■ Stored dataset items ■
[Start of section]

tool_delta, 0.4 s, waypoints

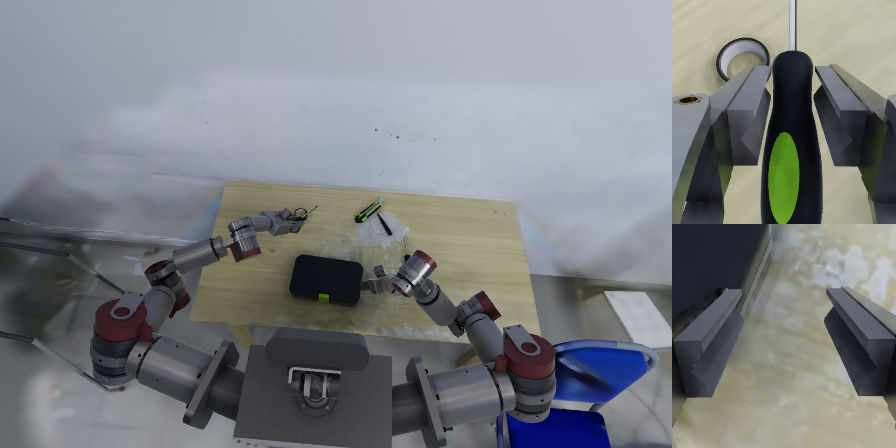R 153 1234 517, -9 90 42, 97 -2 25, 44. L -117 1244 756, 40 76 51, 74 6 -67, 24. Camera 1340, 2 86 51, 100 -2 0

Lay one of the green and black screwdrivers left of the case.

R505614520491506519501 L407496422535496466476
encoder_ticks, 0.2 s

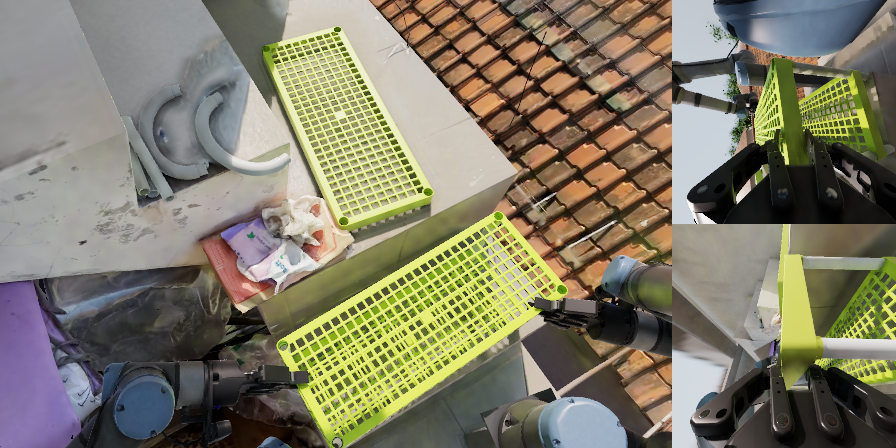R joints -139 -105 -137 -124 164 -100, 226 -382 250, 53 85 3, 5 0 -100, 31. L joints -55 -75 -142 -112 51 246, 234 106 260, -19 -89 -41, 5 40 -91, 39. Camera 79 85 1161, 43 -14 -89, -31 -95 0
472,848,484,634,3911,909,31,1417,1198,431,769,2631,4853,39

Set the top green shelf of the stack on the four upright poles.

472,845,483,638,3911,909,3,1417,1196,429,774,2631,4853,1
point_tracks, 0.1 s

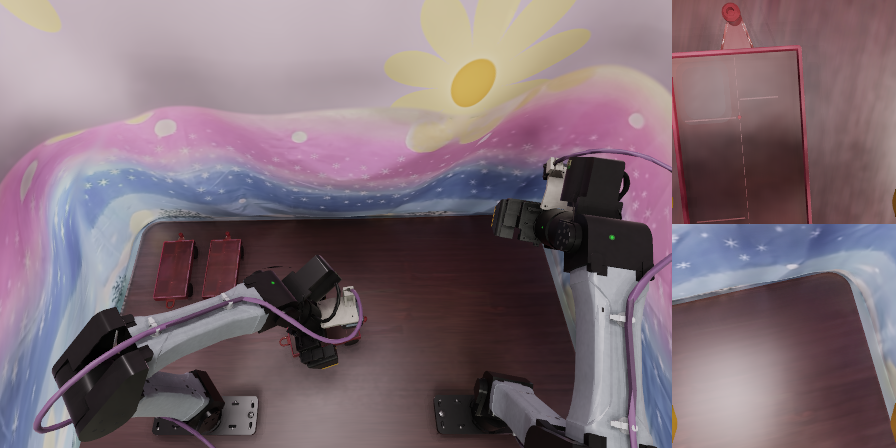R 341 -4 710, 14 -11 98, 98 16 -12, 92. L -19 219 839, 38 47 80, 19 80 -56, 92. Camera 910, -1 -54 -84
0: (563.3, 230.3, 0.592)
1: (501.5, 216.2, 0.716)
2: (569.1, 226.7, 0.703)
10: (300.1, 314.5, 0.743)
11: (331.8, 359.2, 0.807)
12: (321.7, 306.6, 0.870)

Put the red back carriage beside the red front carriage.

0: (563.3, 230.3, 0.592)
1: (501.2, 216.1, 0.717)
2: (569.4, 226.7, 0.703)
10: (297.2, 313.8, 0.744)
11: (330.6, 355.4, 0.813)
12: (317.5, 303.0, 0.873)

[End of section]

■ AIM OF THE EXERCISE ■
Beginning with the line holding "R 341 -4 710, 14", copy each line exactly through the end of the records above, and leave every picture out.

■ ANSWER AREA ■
R 341 -4 710, 14 -11 98, 98 16 -12, 92. L -19 219 839, 38 47 80, 19 80 -56, 92. Camera 910, -1 -54 -84
0: (563.3, 230.3, 0.592)
1: (501.5, 216.2, 0.716)
2: (569.1, 226.7, 0.703)
10: (300.1, 314.5, 0.743)
11: (331.8, 359.2, 0.807)
12: (321.7, 306.6, 0.870)

Put the red back carriage beside the red front carriage.

0: (563.3, 230.3, 0.592)
1: (501.2, 216.1, 0.717)
2: (569.4, 226.7, 0.703)
10: (297.2, 313.8, 0.744)
11: (330.6, 355.4, 0.813)
12: (317.5, 303.0, 0.873)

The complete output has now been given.